School of Environmental Science and Engineering, Collaborative Innovation Center of Atmospheric Environment and Equipment Technology, Jiangsu Key Laboratory of Atmospheric Environment Monitoring and Pollution Control, Nanjing University of Information Science and Technology, Nanjing, 210044, China.
School of Environmental Science and Engineering, Collaborative Innovation Center of Atmospheric Environment and Equipment Technology, Jiangsu Key Laboratory of Atmospheric Environment Monitoring and Pollution Control, Nanjing University of Information Science and Technology, Nanjing, 210044, China.
Chemosphere. 2019 Aug;228:195-203. doi: 10.1016/j.chemosphere.2019.04.115. Epub 2019 Apr 17.
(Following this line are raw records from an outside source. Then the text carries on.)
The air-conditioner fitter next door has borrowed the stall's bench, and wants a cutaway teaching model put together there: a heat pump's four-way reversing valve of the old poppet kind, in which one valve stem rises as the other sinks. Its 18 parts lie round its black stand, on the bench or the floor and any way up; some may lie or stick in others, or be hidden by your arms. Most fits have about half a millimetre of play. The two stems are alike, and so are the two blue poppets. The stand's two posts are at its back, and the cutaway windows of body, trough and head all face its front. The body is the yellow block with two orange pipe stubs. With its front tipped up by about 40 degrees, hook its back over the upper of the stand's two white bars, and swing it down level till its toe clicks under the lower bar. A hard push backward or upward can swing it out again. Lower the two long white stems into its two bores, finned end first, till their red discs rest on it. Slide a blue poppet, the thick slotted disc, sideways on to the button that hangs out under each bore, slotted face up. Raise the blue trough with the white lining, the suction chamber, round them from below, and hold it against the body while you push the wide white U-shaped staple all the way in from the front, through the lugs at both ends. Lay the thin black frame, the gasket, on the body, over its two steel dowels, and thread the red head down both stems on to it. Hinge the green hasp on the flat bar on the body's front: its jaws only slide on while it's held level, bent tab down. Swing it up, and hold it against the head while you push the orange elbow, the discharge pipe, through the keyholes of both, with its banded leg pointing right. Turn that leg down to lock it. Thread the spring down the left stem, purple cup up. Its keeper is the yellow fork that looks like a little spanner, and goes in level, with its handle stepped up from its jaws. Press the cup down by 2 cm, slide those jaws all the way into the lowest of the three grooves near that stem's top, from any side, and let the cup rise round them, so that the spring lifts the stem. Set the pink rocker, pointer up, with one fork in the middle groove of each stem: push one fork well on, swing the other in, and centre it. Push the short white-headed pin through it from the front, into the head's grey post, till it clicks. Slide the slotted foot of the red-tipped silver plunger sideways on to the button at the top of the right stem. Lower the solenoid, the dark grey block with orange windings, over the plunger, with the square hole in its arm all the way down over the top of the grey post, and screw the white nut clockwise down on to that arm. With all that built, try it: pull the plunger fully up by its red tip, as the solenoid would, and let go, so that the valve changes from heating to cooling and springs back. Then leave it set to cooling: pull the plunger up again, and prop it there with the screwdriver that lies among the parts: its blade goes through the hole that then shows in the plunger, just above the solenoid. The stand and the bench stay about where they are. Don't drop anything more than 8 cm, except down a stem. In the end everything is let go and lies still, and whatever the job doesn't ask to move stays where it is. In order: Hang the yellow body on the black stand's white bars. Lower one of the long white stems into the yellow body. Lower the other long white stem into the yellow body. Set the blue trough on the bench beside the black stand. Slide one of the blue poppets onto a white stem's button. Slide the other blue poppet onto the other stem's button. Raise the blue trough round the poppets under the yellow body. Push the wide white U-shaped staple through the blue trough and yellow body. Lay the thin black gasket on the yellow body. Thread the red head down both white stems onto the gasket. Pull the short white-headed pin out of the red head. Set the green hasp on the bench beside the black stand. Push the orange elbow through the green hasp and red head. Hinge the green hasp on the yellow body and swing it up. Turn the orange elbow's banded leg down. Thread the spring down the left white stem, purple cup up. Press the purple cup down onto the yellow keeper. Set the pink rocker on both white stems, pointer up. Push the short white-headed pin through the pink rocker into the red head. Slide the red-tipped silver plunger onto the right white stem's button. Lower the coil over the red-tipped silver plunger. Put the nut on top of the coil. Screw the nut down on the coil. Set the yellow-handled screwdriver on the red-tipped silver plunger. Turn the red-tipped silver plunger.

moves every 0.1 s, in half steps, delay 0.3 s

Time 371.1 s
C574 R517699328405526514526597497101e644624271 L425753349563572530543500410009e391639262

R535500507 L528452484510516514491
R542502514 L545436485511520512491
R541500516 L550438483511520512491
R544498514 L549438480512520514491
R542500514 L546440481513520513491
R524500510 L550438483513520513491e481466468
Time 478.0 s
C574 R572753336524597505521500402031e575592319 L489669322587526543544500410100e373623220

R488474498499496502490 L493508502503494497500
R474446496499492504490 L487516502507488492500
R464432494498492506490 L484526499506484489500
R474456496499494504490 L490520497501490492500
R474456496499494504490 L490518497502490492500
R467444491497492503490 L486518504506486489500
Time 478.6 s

Herein we systematically examined the roles of water chemistry (pH, dissolved organic carbon (DOC), and divalent cations) and particle surface functionality that control the aqueous stability, aggregation, and toxicity of engineered nanoplastic particles in simulated natural environmental conditions. Model polystyrene latex nanoparticles (PLNPs) with three different functional groups, namely unmodified (uPLNPs), amine-modified (aPLNPs), and carboxyl-modified (cPLNPs), were investigated. Results indicate that the presence of only DOC increased the surface charge and exhibited negligible effects on the size distribution of the PLNPs in aqueous suspensions. The presence of the divalent cations (Ca and Mg) was observed to decrease the surface charge and increase the size of the PLNPs. The coexistence of DOC and the divalent cations enhanced the extent of aggregation of the PLNPs in the water columns. The surface modification and pH were sensitive factors influencing the stability of PLNPs during long-term suspension when DOC and the divalent cations coexisted. Direct visual further testified the conclusions on the combined effects of solution and surface chemistry parameters. Furthermore, in situ transmission electron microscope observations revealed that the enhancement of PLNP aggregation in the presence of DOC and the divalent cation was caused by bridge formation. Toxicity test indicated the PLNPs exhibited acute toxicity and physical damage to Daphnia magna. The more complex the solution conditions, the more toxicity the aPLNPs and cPLNPs. Analysis of mode of toxic action implied that the PLNPs mainly caused the accumulation of oxidative damage to the gut of D. magna.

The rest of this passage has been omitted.